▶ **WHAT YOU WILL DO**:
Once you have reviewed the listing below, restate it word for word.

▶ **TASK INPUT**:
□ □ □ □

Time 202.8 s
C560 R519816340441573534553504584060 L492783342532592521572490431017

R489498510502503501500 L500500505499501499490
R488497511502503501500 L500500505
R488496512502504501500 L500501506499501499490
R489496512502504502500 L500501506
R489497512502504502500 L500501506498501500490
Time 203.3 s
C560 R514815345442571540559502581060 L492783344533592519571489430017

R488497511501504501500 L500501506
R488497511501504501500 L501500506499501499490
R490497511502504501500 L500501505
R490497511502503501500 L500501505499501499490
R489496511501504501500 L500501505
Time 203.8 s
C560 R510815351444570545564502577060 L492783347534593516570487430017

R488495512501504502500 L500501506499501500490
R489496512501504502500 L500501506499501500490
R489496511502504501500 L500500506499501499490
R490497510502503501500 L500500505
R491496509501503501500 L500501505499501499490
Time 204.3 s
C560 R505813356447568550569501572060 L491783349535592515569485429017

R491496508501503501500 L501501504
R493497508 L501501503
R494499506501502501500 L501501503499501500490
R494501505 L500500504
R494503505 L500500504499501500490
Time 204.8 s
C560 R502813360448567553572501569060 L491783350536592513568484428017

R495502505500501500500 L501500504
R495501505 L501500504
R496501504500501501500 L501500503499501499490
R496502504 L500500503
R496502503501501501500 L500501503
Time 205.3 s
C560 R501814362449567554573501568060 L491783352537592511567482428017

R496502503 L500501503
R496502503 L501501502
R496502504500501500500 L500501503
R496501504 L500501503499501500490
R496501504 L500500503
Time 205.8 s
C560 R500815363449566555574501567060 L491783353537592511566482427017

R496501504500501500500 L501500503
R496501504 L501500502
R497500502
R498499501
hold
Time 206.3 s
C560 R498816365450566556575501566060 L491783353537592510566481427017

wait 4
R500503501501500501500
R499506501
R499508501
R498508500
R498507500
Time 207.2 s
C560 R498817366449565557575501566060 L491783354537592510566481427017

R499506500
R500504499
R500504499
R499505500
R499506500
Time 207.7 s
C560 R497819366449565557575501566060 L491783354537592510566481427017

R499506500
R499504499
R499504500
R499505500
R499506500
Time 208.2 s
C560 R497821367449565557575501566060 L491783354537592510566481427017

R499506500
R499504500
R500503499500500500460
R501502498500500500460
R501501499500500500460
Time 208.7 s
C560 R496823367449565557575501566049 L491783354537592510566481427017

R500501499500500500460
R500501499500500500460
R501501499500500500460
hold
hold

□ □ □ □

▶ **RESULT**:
Time 202.8 s
C560 R519816340441573534553504584060 L492783342532592521572490431017

R489498510502503501500 L500500505499501499490
R488497511502503501500 L500500505
R488496512502504501500 L500501506499501499490
R489496512502504502500 L500501506
R489497512502504502500 L500501506498501500490
Time 203.3 s
C560 R514815345442571540559502581060 L492783344533592519571489430017

R488497511501504501500 L500501506
R488497511501504501500 L501500506499501499490
R490497511502504501500 L500501505
R490497511502503501500 L500501505499501499490
R489496511501504501500 L500501505
Time 203.8 s
C560 R510815351444570545564502577060 L492783347534593516570487430017

R488495512501504502500 L500501506499501500490
R489496512501504502500 L500501506499501500490
R489496511502504501500 L500500506499501499490
R490497510502503501500 L500500505
R491496509501503501500 L500501505499501499490
Time 204.3 s
C560 R505813356447568550569501572060 L491783349535592515569485429017

R491496508501503501500 L501501504
R493497508 L501501503
R494499506501502501500 L501501503499501500490
R494501505 L500500504
R494503505 L500500504499501500490
Time 204.8 s
C560 R502813360448567553572501569060 L491783350536592513568484428017

R495502505500501500500 L501500504
R495501505 L501500504
R496501504500501501500 L501500503499501499490
R496502504 L500500503
R496502503501501501500 L500501503
Time 205.3 s
C560 R501814362449567554573501568060 L491783352537592511567482428017

R496502503 L500501503
R496502503 L501501502
R496502504500501500500 L500501503
R496501504 L500501503499501500490
R496501504 L500500503
Time 205.8 s
C560 R500815363449566555574501567060 L491783353537592511566482427017

R496501504500501500500 L501500503
R496501504 L501500502
R497500502
R498499501
hold
Time 206.3 s
C560 R498816365450566556575501566060 L491783353537592510566481427017

wait 4
R500503501501500501500
R499506501
R499508501
R498508500
R498507500
Time 207.2 s
C560 R498817366449565557575501566060 L491783354537592510566481427017

R499506500
R500504499
R500504499
R499505500
R499506500
Time 207.7 s
C560 R497819366449565557575501566060 L491783354537592510566481427017

R499506500
R499504499
R499504500
R499505500
R499506500
Time 208.2 s
C560 R497821367449565557575501566060 L491783354537592510566481427017

R499506500
R499504500
R500503499500500500460
R501502498500500500460
R501501499500500500460
Time 208.7 s
C560 R496823367449565557575501566049 L491783354537592510566481427017

R500501499500500500460
R500501499500500500460
R501501499500500500460
hold
hold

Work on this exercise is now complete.